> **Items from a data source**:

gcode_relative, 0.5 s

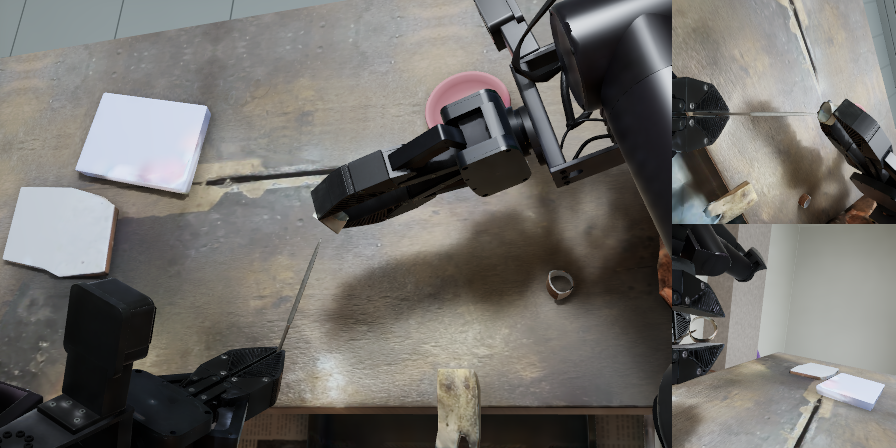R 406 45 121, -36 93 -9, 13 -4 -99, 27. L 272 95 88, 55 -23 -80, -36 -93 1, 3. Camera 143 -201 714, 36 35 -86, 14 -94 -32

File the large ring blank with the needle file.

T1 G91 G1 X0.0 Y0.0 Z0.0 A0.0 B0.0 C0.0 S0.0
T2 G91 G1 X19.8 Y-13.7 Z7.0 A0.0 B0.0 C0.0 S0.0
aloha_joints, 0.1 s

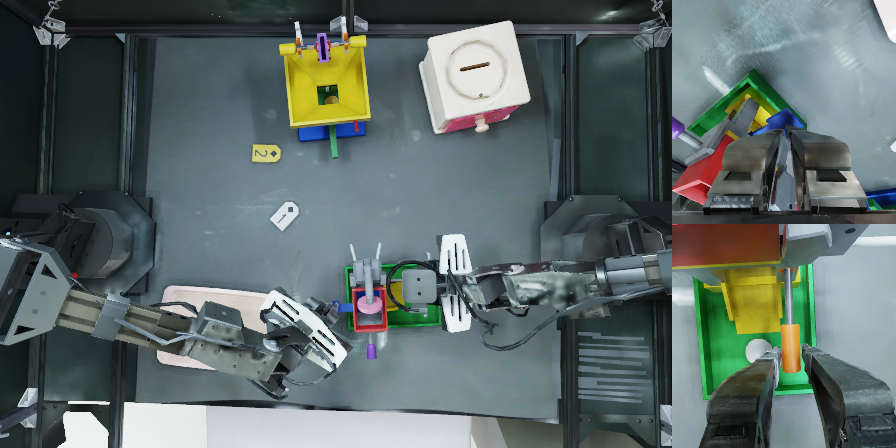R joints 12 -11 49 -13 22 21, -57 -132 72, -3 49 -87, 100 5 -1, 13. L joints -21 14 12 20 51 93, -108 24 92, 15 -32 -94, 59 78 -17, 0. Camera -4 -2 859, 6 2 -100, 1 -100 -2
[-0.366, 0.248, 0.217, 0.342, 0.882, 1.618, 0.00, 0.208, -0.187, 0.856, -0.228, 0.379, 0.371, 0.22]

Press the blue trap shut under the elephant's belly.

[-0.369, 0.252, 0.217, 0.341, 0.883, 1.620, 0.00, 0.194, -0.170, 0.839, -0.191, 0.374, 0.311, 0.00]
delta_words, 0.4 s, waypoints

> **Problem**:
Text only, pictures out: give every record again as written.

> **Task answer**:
gcode_relative, 0.5 s

R 406 45 121, -36 93 -9, 13 -4 -99, 27. L 272 95 88, 55 -23 -80, -36 -93 1, 3. Camera 143 -201 714, 36 35 -86, 14 -94 -32

File the large ring blank with the needle file.

T1 G91 G1 X0.0 Y0.0 Z0.0 A0.0 B0.0 C0.0 S0.0
T2 G91 G1 X19.8 Y-13.7 Z7.0 A0.0 B0.0 C0.0 S0.0
aloha_joints, 0.1 s

R joints 12 -11 49 -13 22 21, -57 -132 72, -3 49 -87, 100 5 -1, 13. L joints -21 14 12 20 51 93, -108 24 92, 15 -32 -94, 59 78 -17, 0. Camera -4 -2 859, 6 2 -100, 1 -100 -2
[-0.366, 0.248, 0.217, 0.342, 0.882, 1.618, 0.00, 0.208, -0.187, 0.856, -0.228, 0.379, 0.371, 0.22]

Press the blue trap shut under the elephant's belly.

[-0.369, 0.252, 0.217, 0.341, 0.883, 1.620, 0.00, 0.194, -0.170, 0.839, -0.191, 0.374, 0.311, 0.00]
delta_words, 0.4 s, waypoints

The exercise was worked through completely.